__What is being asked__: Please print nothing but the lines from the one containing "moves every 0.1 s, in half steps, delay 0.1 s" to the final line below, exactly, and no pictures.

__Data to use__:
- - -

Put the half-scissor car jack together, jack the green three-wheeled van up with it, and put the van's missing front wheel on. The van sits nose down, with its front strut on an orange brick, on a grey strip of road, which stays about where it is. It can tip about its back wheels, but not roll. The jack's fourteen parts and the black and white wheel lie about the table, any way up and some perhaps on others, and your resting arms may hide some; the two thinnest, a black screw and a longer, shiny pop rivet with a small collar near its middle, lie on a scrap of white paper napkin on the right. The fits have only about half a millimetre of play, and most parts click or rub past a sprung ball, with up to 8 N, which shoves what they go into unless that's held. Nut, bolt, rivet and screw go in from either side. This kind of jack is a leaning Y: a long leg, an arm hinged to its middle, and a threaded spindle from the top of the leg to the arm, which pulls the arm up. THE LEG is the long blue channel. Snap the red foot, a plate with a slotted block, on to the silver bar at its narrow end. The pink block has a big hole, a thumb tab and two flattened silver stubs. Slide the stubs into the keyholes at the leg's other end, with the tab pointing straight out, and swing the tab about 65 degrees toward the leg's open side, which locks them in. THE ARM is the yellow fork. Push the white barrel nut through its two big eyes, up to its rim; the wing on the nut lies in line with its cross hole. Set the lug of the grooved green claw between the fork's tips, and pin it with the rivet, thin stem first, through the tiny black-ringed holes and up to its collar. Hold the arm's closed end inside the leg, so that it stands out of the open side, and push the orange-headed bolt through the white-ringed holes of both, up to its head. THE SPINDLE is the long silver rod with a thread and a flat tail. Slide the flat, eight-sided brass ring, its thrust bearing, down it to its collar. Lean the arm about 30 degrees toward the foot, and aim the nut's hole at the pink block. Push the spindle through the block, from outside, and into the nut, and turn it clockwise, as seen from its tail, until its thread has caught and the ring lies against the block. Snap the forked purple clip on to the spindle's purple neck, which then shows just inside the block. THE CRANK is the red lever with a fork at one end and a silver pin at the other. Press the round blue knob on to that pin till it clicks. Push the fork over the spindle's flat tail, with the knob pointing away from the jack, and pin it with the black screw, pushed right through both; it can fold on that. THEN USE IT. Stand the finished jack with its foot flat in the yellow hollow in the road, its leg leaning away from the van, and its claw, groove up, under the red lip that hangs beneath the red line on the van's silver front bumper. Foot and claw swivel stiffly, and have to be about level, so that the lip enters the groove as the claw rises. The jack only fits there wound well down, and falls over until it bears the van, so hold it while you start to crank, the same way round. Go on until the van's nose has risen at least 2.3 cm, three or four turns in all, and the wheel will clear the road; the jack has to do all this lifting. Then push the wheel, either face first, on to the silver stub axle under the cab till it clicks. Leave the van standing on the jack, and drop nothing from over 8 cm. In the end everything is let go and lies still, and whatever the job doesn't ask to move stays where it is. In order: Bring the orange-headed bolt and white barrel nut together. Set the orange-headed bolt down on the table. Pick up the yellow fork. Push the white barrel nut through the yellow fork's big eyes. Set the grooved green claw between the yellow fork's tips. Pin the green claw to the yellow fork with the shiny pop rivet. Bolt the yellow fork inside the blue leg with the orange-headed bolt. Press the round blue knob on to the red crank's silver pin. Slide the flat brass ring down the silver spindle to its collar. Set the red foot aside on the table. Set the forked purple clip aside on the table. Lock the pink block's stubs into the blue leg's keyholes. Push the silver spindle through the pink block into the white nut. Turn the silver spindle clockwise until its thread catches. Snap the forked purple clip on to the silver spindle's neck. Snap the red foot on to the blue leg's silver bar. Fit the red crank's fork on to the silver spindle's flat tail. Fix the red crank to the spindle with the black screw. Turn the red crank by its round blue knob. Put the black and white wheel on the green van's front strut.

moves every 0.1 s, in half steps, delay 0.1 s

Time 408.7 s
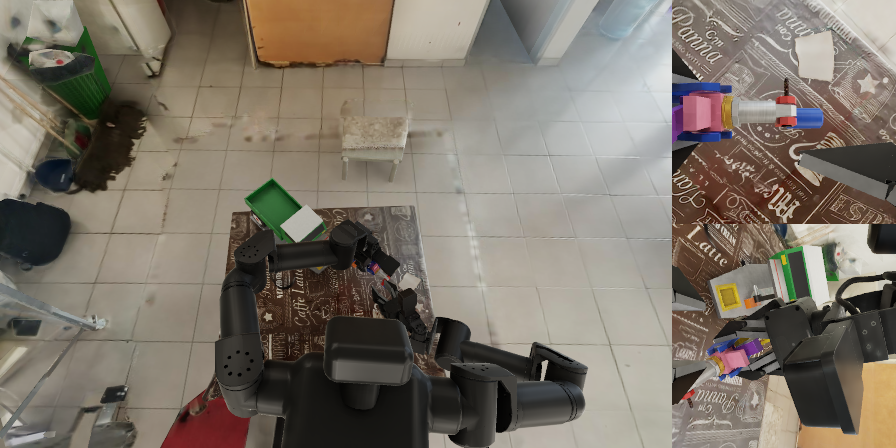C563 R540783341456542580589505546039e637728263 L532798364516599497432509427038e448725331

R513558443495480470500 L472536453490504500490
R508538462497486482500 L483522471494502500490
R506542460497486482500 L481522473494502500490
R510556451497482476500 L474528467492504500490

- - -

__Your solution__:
moves every 0.1 s, in half steps, delay 0.1 s

Time 408.7 s
C563 R540783341456542580589505546039e637728263 L532798364516599497432509427038e448725331

R513558443495480470500 L472536453490504500490
R508538462497486482500 L483522471494502500490
R506542460497486482500 L481522473494502500490
R510556451497482476500 L474528467492504500490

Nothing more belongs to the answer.